Durante los 60, la contracultura no sólo involucraba drogas, sexo y rock, también la literatura jugó un papel importante en la oposición contra las hegemonías. Los versos eran el vehículo para las declaratorias políticas, producto natural de la Guerra Fría. Los poetas, aunque parezca ficción, gozaban de una fama inusitada. Prueba de ello fueron los festivales realizados en Londres a finales de esta emblemática década.

Ted Hughes, escritor inglés, fue quien concibió la idea de cuatro días de poesía en voz alta que tendrían lugar del 12 al 16 de julio de 1967. Los participantes debían ser escritores extranjeros de fama mundial. Conseguir la confirmación de los autores fue el principal problema de Hughes. El segundo, el magro presupuesto que el Consejo de las Artes de Gran Bretaña le había destinado.

El desbarajuste y los imprevistos fueron la constante a lo largo de “Poetry International”. No conforme con eso, quienes ya se encontraban en Londres eran víctimas de sustancias espirituosas que los dejaban indispuestos y los organizadores debían reprogramar sus actuaciones, so pena de padecer los reclamos de una multitud de fanáticos. Con el viento en contra, el miércoles 12 a las 19:45, el Queen Elizabeth Hall albergó a poco más de 916 almas. De acuerdo con la prensa, otro medio millar fue rechazado por no tener boleto. The Observer ironizó: “Conseguir un público es el único problema que los organizadores no han tenido”.

En la cartelera podía ubicarse a autores como W. H. Auden, Hans Magnus Enzensberger, Giuseppe Ungaretti, Allen Ginsberg, Anne Sexton, Pablo Neruda, Octavio Paz, John Berryman, entre otros gigantes de la escritura del siglo XX. Sexton se robó la inauguración al subir en silla de ruedas, con la cadera rota y, al terminar su lectura, lanzar besos como cantante a su público.

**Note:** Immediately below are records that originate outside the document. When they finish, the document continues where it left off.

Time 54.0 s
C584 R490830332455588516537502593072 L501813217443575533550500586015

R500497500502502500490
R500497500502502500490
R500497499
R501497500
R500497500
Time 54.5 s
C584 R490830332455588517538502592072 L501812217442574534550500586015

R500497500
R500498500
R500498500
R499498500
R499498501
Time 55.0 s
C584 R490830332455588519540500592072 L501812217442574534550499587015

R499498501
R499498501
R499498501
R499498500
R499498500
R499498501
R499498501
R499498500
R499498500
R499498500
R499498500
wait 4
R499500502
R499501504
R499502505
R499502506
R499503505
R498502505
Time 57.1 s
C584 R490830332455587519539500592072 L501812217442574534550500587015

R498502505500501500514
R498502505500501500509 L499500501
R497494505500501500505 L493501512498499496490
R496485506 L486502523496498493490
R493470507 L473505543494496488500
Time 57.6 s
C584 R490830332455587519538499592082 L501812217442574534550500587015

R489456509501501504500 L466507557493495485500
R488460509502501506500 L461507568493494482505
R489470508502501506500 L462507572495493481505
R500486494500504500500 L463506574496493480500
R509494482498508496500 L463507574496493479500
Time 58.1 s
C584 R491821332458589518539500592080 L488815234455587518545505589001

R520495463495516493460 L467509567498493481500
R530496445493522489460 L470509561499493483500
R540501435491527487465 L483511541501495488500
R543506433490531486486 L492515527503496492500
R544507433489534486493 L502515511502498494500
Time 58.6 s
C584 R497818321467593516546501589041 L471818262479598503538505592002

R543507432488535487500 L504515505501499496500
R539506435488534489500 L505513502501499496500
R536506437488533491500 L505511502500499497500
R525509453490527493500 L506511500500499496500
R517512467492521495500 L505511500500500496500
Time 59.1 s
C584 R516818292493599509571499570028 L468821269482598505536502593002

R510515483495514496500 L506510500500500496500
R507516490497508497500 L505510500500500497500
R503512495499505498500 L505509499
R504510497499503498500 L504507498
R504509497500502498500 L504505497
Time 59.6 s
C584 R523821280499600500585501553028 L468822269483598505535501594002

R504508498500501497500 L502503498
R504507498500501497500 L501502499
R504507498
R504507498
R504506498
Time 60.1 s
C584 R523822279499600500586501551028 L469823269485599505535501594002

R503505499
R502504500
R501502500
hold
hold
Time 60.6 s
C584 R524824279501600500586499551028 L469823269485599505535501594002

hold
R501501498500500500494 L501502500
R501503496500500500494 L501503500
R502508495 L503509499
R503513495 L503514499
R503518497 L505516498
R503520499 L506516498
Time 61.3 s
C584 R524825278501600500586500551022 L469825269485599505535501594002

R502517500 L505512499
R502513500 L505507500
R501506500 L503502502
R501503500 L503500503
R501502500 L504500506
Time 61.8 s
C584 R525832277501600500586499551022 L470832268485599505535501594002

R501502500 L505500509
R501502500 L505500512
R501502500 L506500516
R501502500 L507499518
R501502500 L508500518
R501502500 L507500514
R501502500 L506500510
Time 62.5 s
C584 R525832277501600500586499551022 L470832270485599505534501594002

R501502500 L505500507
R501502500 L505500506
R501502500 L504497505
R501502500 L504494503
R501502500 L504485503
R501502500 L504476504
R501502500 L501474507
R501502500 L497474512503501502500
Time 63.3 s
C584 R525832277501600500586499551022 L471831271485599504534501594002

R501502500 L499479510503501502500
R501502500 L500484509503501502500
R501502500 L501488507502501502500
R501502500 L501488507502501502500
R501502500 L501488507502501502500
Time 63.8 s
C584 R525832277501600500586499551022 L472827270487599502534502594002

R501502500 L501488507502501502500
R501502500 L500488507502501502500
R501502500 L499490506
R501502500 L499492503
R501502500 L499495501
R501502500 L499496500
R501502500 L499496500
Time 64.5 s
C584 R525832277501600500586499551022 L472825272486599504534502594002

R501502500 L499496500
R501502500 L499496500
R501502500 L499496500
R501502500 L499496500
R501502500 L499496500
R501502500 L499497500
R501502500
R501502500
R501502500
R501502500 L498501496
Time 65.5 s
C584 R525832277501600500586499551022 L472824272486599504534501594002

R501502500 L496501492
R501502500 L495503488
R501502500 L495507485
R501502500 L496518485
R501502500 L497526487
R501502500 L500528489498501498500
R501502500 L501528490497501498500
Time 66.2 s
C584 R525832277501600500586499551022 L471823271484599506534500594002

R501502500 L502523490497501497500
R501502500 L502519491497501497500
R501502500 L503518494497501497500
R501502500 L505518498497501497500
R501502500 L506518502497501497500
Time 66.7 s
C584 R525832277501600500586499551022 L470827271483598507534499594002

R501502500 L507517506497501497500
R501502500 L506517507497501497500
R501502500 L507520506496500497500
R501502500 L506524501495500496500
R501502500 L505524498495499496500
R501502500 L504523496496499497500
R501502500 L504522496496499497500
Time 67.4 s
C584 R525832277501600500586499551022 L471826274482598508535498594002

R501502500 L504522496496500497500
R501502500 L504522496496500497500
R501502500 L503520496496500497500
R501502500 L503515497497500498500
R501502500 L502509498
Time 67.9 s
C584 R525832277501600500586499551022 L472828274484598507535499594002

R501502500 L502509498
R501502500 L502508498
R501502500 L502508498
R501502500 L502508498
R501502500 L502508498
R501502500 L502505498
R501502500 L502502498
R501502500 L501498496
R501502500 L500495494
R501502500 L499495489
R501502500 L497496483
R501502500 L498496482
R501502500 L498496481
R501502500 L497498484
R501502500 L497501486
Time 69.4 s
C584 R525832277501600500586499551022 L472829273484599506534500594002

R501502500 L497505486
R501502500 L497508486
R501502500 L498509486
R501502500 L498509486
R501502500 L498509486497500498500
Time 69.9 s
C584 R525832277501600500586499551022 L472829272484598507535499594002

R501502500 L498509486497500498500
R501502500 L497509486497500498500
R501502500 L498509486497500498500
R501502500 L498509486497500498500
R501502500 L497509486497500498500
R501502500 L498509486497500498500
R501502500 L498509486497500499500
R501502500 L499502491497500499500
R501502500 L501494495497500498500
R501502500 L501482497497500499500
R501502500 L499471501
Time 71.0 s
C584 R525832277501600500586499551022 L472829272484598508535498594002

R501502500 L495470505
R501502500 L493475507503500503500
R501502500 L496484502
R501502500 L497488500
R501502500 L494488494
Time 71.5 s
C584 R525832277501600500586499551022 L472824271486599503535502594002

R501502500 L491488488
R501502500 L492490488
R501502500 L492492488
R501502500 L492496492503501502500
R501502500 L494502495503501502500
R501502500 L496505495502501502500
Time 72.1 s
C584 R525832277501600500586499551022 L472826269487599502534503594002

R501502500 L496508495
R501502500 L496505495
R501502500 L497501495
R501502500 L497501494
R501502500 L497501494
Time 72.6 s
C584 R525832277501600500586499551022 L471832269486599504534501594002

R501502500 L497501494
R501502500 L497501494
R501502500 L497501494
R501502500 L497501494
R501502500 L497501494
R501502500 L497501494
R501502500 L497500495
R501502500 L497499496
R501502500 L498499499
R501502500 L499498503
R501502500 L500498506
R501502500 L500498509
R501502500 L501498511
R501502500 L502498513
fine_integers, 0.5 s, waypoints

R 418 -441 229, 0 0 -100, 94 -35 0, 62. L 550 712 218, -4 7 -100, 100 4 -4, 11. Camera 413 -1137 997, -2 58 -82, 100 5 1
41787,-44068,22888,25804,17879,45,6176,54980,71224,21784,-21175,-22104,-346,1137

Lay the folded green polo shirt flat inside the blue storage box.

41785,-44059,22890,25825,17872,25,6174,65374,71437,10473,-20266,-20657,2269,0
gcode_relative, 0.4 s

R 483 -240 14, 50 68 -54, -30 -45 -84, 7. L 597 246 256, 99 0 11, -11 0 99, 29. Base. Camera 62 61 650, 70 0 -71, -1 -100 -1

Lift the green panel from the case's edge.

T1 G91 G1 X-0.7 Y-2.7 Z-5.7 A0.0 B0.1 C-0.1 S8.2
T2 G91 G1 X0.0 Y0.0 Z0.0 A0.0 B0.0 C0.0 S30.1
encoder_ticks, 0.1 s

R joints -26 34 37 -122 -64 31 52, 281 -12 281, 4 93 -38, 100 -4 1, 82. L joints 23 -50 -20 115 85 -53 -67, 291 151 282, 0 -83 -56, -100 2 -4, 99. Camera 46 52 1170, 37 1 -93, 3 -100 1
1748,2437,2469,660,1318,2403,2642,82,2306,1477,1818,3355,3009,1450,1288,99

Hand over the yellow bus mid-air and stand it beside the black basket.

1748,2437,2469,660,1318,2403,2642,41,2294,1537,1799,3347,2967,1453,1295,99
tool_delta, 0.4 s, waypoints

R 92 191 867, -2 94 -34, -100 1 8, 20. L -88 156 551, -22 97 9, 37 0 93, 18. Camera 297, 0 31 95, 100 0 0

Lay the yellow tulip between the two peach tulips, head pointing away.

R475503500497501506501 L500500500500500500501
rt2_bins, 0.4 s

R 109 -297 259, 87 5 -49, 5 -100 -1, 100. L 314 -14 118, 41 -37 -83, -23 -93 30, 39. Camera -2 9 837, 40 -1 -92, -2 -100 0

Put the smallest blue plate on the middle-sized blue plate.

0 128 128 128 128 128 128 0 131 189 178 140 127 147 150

El ambiente en las calles se contagió de bohemia. El primer día del festival coincidió con el cumpleaños 63 del autor de Canto a Stalingrado. Neruda quiso festejar en un barco sobre el Támesis. Vargas Llosa recuerda: “Preparó un cóctel que nos emborrachó a todos después de la primera copa. Absolutamente explosivo, que tenía muchas cosas, entre ellas champagne”. Esa noche no todo fue alegría para el chileno. Apartado en la oscuridad, en un radio maltrecho, escuchó cómo Miguel Ángel Asturias se hacía con el Premio Nobel, negándole otro año más la gloria sueca.

De Ginsberg no se podía esperar cosa menor, consiguió colarse a un encuentro musical: “Pasé una noche viendo a Jagger, Lennon y McCartney componer el nuevo y estrafalario disco Dandelion Fly en el estudio. Los tres parecían las Gracias de Boticelli”. Todo se prestaba a magia y juego, incluso el nombre del lugar que albergó a los bardos no escapó de su ingenio. Sexton no se contuvo: “Descubrir que me estoy quedando en el Hotel 69 me ha puesto a reír a carcajadas. (…) ¡Hotel 69! ¿No saben que tengo una cadera rota?”. Además de la agudeza de los invitados, el hotel fue víctima de sus estragos, Berryman, continuamente borracho, mojaba la cama, por lo que la administración lo desalojó.

El día 15, el único mexicano presente se adueñó del escenario, su “español estaba tan claramente pronunciado que casi podía ser seguido por los ignorantes del idioma” y los versos “Tengo hambre de vida y también de morir/ Sé lo que creo y lo escribo” vibraron en los espectadores. El cierre del festival fue apoteósico, Ungaretti y Ginsberg se encargaron de dejar claro el poder de la poesía, su presentación rayó en el performance, hasta que el anciano italiano saltó sobre su asiento y, desfallecido, comenzó a balbucir: “¡No puedo más!”.